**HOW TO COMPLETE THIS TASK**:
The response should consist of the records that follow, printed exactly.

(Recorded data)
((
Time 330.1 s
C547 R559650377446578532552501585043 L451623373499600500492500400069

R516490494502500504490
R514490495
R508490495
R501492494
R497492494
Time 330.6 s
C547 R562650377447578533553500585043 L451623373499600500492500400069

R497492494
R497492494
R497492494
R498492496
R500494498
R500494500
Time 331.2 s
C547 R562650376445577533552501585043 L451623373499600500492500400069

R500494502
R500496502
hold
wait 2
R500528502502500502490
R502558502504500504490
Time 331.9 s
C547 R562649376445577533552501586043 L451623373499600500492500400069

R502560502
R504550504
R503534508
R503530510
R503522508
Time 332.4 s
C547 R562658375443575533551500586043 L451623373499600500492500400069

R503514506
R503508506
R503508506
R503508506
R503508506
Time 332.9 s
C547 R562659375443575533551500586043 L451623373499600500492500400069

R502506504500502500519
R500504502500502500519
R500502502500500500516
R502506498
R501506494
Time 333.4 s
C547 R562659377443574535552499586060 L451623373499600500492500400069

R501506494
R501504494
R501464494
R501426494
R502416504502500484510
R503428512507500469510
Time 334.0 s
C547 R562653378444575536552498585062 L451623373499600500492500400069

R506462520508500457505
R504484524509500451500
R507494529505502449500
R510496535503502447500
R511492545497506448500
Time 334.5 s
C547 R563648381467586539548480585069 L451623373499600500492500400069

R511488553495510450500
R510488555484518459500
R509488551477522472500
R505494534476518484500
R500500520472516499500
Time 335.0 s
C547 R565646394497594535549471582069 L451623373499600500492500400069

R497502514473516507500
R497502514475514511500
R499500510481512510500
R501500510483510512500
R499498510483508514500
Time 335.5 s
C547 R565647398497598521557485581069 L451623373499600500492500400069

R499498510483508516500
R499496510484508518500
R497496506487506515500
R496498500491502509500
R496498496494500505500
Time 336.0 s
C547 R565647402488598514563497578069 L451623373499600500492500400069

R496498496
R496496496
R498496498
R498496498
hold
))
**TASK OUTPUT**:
Time 330.1 s
C547 R559650377446578532552501585043 L451623373499600500492500400069

R516490494502500504490
R514490495
R508490495
R501492494
R497492494
Time 330.6 s
C547 R562650377447578533553500585043 L451623373499600500492500400069

R497492494
R497492494
R497492494
R498492496
R500494498
R500494500
Time 331.2 s
C547 R562650376445577533552501585043 L451623373499600500492500400069

R500494502
R500496502
hold
wait 2
R500528502502500502490
R502558502504500504490
Time 331.9 s
C547 R562649376445577533552501586043 L451623373499600500492500400069

R502560502
R504550504
R503534508
R503530510
R503522508
Time 332.4 s
C547 R562658375443575533551500586043 L451623373499600500492500400069

R503514506
R503508506
R503508506
R503508506
R503508506
Time 332.9 s
C547 R562659375443575533551500586043 L451623373499600500492500400069

R502506504500502500519
R500504502500502500519
R500502502500500500516
R502506498
R501506494
Time 333.4 s
C547 R562659377443574535552499586060 L451623373499600500492500400069

R501506494
R501504494
R501464494
R501426494
R502416504502500484510
R503428512507500469510
Time 334.0 s
C547 R562653378444575536552498585062 L451623373499600500492500400069

R506462520508500457505
R504484524509500451500
R507494529505502449500
R510496535503502447500
R511492545497506448500
Time 334.5 s
C547 R563648381467586539548480585069 L451623373499600500492500400069

R511488553495510450500
R510488555484518459500
R509488551477522472500
R505494534476518484500
R500500520472516499500
Time 335.0 s
C547 R565646394497594535549471582069 L451623373499600500492500400069

R497502514473516507500
R497502514475514511500
R499500510481512510500
R501500510483510512500
R499498510483508514500
Time 335.5 s
C547 R565647398497598521557485581069 L451623373499600500492500400069

R499498510483508516500
R499496510484508518500
R497496506487506515500
R496498500491502509500
R496498496494500505500
Time 336.0 s
C547 R565647402488598514563497578069 L451623373499600500492500400069

R496498496
R496496496
R498496498
R498496498
hold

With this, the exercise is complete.